A decade ago, companies like Amazon and Google went public relatively early in their growth cycles. Today, firms like Stripe, SpaceX, OpenAI and Canva are multi-billion-dollar companies that remain private. At the time of this writing, there are more than 1,400 “unicorns” globally, many of which rely on venture capital funding. The result is that a significant portion of value creation now happens before the IPO. Investors who rely solely on public markets could miss out on early phases of a company’s growth. Pre-IPO access via secondaries can offer a bridge to that opportunity.

2. Valuation resets have created attractive entry points.

The 2022 to 2023 market correction forced many late-stage companies to reassess their valuations and optimize their burn. From my perspective, the inflated pricing of the previous cycle gave way to more disciplined, capital-efficient businesses. For investors who can access these companies at revised, more reasonable valuations, the risk-adjusted upside today may be more compelling than during the last bull run. At the same time, employees and early investors may seek liquidity before an exit, especially in a tighter IPO window, which can further fuel the secondary market.

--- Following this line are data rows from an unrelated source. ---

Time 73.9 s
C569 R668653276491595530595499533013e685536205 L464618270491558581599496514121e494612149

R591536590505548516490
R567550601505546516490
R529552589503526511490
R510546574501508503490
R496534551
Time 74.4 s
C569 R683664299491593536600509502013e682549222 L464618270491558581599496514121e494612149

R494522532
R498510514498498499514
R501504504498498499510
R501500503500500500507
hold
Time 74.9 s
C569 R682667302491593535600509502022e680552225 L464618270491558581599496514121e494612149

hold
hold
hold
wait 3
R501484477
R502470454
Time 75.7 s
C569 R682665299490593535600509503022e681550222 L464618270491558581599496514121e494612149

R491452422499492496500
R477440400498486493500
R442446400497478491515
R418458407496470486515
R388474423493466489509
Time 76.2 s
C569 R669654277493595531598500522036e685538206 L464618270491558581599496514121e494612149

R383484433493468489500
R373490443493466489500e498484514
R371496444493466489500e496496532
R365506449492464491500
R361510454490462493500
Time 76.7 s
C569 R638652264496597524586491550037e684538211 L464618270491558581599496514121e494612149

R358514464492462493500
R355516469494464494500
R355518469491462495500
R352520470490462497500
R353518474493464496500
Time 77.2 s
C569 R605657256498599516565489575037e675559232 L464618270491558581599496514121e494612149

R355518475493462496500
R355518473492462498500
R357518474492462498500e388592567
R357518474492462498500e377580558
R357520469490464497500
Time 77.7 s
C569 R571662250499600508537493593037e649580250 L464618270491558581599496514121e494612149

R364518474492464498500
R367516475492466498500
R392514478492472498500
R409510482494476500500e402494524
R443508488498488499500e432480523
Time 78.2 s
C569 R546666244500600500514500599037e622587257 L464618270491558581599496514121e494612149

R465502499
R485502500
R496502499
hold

3. Pre-IPO investments are buffered against public market volatility.

Unlike public equities, pre-IPO investments are not marked to market daily. They are insulated from short-term sentiment shifts, news cycles and earnings pressure on a quarterly basis. For long-term investors, this can provide the ability to participate in strategic growth without emotional turmoil from the public markets.

Evaluating Pre-IPO Investments

However, investors need to remember that not every private company is worth buying just because it’s big, has celebrity investors or has the best marketing teams. Pattern recognition is key.

When evaluating pre-IPO opportunities, I look for companies with strong financial visibility—those showing consistent revenue growth, healthy gross margins and a clean cap table. A clear exit horizon is critical to me as well. How many months until the company is planning for a potential IPO or acquisition? For me, the ideal window is 12 to 36 months.

Liquidity matters too, so I look for signs of active interest from both buyers and sellers in the secondary market. Furthermore, institutional validation can be a valuable signal. When a company has top-tier venture firms or strategic investors on the cap table, this can indicate that experienced players have done their diligence and believe in the company’s long-term potential. (But remember that you still need to do your own due diligence; as noted above, this isn’t the only factor you should consider.)

And finally, disciplined governance is non-negotiable: I look for audit-ready financials, an experienced CFO and operational maturity that shows the business is ready to operate under public market scrutiny. In short, it’s not about size alone; it’s about identifying companies that are truly prepared to be public.

Recognizing Risks And Maintaining Caution

Investors must remain vigilant. Investing in pre-IPO companies requires caution and awareness of several specific risks.

First, valuation can be a significant concern. Valuations of private firms can lack transparency and are often prone to subjective judgment, sometimes driven by market hype rather than fundamentals. Overestimating a company’s worth can dramatically affect returns when a liquidity event eventually happens.

Another area of caution is liquidity. Although the secondary market for private company shares is expanding, it can still lack sufficient depth, making it difficult to sell positions quickly.

Additionally, investors must remain alert to market timing risks. Companies often delay IPOs due to unfavorable market conditions, regulatory hurdles or internal issues, potentially prolonging investors’ holding periods beyond initial projections. Confirming that a company is genuinely ready for public-market scrutiny, both operationally and culturally, is crucial.

Final Thoughts

Public markets used to be where innovation met opportunity. Today, much of that opportunity happens before the ticker symbol ever appears. For investors willing to do the work, cut through the noise, understand the mechanics and account for the risks, the secondary market may offer access to tomorrow’s market leaders today.